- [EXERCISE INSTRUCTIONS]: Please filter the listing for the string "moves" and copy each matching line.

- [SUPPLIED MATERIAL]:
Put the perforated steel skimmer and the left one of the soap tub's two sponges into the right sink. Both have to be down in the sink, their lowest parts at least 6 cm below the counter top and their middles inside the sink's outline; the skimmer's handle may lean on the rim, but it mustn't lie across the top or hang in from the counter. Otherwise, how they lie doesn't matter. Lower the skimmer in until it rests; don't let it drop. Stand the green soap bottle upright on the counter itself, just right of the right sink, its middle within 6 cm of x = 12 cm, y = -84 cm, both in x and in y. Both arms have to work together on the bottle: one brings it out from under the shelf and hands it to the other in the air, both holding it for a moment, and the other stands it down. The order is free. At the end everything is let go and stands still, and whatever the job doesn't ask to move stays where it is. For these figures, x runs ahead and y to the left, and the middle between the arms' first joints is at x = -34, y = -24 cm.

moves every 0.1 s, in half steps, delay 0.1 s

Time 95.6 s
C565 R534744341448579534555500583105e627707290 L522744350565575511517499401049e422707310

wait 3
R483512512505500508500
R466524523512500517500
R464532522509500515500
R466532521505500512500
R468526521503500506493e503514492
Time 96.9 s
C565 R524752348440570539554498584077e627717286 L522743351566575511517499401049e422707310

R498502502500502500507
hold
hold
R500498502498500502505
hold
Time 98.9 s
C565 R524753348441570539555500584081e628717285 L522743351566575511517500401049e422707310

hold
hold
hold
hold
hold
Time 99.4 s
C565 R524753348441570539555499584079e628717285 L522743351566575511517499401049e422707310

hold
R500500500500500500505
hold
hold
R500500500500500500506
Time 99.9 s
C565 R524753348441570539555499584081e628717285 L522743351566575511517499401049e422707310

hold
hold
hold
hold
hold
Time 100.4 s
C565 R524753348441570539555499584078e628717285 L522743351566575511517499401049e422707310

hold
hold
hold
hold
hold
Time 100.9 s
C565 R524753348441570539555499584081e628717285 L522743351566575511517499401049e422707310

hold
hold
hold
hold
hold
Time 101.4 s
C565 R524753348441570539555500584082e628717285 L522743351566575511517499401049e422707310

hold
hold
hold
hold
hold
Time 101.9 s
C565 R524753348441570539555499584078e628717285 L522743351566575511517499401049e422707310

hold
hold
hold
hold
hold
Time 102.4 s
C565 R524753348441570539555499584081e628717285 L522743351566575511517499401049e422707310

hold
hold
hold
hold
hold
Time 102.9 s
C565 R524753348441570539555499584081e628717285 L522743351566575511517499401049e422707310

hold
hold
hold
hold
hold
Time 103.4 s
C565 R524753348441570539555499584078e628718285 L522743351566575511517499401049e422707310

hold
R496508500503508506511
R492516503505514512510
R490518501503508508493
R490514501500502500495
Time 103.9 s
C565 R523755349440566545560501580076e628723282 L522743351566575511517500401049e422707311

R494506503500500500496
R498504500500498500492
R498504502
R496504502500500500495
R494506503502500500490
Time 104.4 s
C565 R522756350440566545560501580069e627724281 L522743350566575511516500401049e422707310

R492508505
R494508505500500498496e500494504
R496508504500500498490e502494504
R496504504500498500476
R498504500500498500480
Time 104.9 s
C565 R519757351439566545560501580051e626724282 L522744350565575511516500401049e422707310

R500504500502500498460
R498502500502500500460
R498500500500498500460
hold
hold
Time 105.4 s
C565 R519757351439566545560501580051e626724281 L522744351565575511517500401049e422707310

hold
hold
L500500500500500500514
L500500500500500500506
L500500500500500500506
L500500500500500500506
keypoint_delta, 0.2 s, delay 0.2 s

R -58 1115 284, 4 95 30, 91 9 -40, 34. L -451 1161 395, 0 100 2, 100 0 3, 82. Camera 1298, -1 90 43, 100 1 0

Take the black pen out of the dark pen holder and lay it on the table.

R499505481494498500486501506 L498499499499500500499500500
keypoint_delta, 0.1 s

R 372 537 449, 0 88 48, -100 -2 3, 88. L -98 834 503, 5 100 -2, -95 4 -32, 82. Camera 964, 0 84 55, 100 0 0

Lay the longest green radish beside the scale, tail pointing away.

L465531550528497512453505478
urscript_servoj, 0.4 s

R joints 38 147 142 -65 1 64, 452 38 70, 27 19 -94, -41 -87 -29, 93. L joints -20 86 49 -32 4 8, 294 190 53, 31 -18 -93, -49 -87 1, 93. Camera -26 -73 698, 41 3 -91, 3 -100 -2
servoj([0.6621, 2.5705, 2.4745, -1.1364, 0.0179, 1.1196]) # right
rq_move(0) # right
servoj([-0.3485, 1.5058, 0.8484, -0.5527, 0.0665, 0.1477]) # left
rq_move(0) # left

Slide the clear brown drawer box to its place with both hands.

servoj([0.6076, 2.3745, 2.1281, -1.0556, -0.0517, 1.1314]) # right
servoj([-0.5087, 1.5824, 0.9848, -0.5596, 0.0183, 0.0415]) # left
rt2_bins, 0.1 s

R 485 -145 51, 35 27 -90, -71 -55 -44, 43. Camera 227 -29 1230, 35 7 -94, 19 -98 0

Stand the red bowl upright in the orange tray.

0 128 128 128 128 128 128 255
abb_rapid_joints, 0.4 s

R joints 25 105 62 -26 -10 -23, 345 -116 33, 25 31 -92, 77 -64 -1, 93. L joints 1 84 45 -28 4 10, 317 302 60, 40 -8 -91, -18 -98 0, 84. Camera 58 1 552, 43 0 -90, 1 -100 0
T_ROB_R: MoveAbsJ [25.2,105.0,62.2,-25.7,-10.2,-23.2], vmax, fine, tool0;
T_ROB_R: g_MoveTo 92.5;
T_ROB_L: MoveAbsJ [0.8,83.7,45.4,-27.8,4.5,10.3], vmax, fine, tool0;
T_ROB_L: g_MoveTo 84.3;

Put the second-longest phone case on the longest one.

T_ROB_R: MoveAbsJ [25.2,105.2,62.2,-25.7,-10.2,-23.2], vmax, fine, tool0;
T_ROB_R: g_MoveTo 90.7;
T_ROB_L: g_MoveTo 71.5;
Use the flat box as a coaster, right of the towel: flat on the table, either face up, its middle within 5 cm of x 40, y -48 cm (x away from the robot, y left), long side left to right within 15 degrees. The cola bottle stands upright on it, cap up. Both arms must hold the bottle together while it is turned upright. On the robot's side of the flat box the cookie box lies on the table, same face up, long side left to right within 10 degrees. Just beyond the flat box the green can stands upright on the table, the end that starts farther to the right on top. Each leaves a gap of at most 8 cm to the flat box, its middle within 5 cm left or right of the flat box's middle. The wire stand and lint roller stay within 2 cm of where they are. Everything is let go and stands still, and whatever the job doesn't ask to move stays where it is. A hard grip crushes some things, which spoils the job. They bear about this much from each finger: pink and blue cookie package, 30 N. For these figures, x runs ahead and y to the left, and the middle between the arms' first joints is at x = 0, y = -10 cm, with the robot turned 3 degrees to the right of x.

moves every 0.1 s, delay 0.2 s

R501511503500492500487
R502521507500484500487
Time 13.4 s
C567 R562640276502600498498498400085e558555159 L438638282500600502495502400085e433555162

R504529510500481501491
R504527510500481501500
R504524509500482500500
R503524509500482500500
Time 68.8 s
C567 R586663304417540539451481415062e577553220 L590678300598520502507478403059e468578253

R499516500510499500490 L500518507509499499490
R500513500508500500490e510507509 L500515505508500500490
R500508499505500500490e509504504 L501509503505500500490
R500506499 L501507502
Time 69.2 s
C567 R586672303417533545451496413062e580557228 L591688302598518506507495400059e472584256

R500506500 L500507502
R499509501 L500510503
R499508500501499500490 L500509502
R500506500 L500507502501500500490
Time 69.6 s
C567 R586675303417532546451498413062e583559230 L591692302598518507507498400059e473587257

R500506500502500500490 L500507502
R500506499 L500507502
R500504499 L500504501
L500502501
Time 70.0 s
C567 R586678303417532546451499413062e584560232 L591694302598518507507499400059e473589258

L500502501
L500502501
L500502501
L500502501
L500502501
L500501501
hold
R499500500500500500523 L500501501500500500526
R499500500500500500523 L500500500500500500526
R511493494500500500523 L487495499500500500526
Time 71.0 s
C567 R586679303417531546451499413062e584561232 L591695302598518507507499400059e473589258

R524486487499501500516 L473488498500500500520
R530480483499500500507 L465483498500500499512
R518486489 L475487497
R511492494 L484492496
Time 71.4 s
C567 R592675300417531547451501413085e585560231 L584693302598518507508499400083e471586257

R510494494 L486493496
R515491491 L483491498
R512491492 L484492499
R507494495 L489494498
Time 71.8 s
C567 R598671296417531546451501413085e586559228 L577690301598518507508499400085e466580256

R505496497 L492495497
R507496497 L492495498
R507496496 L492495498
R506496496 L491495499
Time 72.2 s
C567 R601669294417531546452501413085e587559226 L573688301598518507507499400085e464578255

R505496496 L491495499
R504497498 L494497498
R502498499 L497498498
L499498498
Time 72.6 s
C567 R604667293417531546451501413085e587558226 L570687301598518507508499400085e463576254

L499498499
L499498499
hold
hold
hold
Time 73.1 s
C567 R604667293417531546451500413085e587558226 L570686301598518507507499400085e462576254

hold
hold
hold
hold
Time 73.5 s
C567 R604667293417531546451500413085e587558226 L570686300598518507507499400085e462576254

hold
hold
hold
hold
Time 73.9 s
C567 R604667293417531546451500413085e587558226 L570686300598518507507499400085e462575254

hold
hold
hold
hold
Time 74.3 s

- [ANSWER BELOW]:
moves every 0.1 s, in half steps, delay 0.1 s
moves every 0.1 s, delay 0.2 s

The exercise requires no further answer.